Mais au-delà de ce contenu, la date de publication du rapport est en soi une information essentielle car elle est constitutive d'un scandale politique. Des fuites dans le journal Le Monde avaient révélé l'existence de ce rapport alors même qu'il était gardé secret par le ministère de l'agriculture, et à l'initiative d'Agir pour l'Environnement, plusieurs associations et syndicats agricoles avaient engagé fin février une procédure administrative pour en obtenir communication, ce qui a forcé le gouvernement à le rendre enfin public. Dès lors, comment s'assurer qu'il faisait l'objet d'une rétention depuis plus d'un mois ?
En fait, le gouvernement a ajouté l'incompétence à la duplicité. Ceux qui ont ordonné de « faire comme si de rien n'était » semblent méconnaître les caractéristiques des documents numériques. Il suffit de fouiller les paramètres de ces documents pour découvrir qu'ils étaient finalisés dès le 2 février, soit 5 semaines avant leur publication effective. Non seulement le PDF du rapport n'a plus été modifié depuis le 2 février, mais c'est également la date de validation de la photo qui accompagne ledit rapport sur le site de l'ANSES (tandis que sa mise en ligne initiale est datée du 5 février), ce qui confirme que la procédure de publication était initialement engagée le 2 février 2024 et prévue au plus tard le 5.

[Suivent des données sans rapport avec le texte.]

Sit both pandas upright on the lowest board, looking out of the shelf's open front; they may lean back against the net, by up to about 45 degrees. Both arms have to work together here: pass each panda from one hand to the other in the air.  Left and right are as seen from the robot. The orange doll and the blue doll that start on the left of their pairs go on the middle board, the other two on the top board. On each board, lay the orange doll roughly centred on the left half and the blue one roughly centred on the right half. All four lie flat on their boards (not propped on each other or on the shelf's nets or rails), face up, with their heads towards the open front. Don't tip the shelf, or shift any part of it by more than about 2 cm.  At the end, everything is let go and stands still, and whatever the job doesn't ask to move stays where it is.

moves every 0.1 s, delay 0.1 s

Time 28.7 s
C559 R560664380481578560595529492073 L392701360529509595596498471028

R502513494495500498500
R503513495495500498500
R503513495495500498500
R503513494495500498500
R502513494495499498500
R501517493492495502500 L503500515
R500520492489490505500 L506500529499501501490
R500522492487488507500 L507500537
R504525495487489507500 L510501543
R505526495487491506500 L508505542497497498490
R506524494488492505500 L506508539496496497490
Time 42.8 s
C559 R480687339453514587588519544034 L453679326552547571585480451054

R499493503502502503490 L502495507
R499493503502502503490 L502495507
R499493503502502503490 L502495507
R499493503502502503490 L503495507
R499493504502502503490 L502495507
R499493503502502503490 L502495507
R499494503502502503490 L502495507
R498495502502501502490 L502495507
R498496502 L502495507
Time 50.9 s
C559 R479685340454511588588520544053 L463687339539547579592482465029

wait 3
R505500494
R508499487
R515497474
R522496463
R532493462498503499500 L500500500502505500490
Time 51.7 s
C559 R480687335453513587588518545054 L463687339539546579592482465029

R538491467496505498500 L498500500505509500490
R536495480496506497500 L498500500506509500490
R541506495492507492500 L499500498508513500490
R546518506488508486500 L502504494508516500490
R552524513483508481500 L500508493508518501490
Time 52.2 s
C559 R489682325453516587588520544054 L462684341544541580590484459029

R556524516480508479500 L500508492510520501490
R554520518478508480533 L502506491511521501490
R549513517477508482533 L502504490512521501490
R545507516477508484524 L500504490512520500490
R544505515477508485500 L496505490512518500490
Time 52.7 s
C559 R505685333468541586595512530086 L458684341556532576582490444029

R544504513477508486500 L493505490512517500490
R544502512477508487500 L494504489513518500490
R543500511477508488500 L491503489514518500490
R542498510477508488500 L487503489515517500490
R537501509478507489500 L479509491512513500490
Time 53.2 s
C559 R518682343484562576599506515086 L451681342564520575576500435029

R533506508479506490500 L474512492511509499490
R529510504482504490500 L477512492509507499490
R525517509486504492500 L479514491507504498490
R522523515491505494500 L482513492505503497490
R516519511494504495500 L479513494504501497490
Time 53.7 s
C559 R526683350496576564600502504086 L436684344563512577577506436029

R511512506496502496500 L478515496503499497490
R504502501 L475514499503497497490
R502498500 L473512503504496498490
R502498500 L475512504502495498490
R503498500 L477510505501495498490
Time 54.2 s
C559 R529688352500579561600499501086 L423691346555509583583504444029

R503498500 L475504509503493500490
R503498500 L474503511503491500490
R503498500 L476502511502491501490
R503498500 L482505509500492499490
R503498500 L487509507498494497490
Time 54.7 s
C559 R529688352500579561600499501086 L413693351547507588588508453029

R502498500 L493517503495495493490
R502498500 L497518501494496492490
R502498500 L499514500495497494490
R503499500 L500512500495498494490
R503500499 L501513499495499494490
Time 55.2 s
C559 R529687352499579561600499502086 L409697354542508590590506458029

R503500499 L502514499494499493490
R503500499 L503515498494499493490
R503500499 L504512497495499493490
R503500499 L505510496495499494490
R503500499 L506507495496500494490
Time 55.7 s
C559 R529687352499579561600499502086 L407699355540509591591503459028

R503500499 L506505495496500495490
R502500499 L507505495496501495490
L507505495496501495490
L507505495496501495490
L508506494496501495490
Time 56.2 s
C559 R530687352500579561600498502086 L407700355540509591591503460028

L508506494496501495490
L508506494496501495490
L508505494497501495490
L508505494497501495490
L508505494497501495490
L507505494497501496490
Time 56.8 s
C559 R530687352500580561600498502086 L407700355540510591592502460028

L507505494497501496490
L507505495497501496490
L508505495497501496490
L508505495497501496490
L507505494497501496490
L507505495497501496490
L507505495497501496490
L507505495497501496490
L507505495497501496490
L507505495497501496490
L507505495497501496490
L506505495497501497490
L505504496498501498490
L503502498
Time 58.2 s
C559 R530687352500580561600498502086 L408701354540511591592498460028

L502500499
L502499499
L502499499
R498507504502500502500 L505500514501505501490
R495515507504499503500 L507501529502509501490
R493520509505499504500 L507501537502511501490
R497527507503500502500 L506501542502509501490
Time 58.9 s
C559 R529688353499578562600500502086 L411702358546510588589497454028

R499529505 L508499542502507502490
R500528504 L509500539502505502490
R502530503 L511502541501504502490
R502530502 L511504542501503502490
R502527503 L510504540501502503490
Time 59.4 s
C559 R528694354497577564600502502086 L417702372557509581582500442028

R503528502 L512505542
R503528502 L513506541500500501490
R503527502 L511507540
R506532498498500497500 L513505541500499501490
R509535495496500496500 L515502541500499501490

Or ces dates étaient cruciales : elles devaient permettre d'éclairer le vote des parlementaires européens, qui ont débattu et voté sur le sujet les 6 et 7 février 2024. Plusieurs États-membres de l'Union européenne, et plusieurs groupes politiques au Parlement européen, réclamaient que ce débat parlementaire puisse être nourri par des rapports d'expertise des agences, sinon européenne (ce qui a été refusé arbitrairement par la Commission européenne) du moins nationales. La France avait même affirmé qu'elle verserait les siens au débat – affirmation dont il est maintenant démontré qu'il s'agissait d'un mensonge pur et simple, d'un mensonge froid et cynique.
L'expertise cinglante réalisée par l'ANSES aurait ébranlé les positions de nombreux eurodéputés, et aurait pu changer profondément le résultat du vote. En refusant sa diffusion à temps, puis en la bloquant jusqu'au 6 mars pour essayer de dissimuler son forfait, le gouvernement français a ouvertement manipulé et insulté la démocratie européenne.